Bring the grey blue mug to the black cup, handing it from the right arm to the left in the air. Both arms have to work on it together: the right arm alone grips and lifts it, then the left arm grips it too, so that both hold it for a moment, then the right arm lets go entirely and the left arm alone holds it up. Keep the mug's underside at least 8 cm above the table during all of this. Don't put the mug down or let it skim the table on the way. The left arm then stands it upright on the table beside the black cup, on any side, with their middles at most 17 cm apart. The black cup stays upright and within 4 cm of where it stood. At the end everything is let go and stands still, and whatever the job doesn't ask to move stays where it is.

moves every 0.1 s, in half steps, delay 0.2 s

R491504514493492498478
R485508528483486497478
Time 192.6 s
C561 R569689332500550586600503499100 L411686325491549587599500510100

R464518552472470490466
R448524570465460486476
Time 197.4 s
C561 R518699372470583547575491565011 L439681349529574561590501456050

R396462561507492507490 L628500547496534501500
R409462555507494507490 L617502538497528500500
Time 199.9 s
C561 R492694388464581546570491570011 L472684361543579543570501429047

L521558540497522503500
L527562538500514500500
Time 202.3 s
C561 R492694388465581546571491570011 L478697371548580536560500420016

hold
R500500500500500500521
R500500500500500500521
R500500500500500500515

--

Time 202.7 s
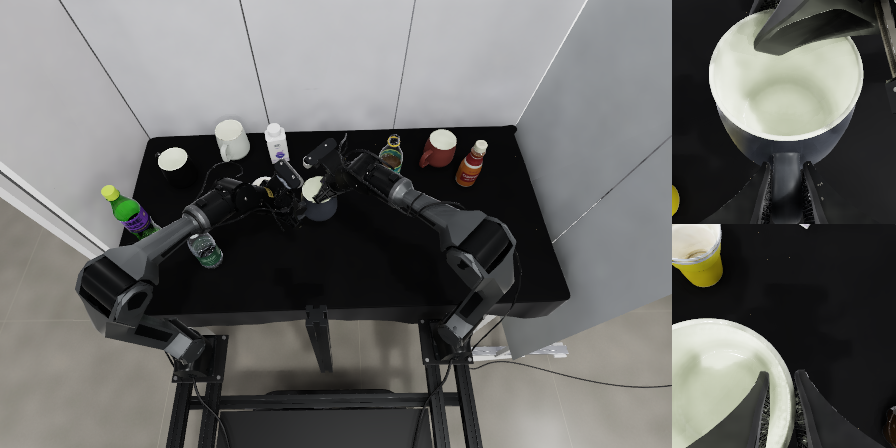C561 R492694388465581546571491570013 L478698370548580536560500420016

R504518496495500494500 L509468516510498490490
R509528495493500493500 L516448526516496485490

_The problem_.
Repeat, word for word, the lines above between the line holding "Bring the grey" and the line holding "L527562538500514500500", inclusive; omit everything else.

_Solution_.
Bring the grey blue mug to the black cup, handing it from the right arm to the left in the air. Both arms have to work on it together: the right arm alone grips and lifts it, then the left arm grips it too, so that both hold it for a moment, then the right arm lets go entirely and the left arm alone holds it up. Keep the mug's underside at least 8 cm above the table during all of this. Don't put the mug down or let it skim the table on the way. The left arm then stands it upright on the table beside the black cup, on any side, with their middles at most 17 cm apart. The black cup stays upright and within 4 cm of where it stood. At the end everything is let go and stands still, and whatever the job doesn't ask to move stays where it is.

moves every 0.1 s, in half steps, delay 0.2 s

R491504514493492498478
R485508528483486497478
Time 192.6 s
C561 R569689332500550586600503499100 L411686325491549587599500510100

R464518552472470490466
R448524570465460486476
Time 197.4 s
C561 R518699372470583547575491565011 L439681349529574561590501456050

R396462561507492507490 L628500547496534501500
R409462555507494507490 L617502538497528500500
Time 199.9 s
C561 R492694388464581546570491570011 L472684361543579543570501429047

L521558540497522503500
L527562538500514500500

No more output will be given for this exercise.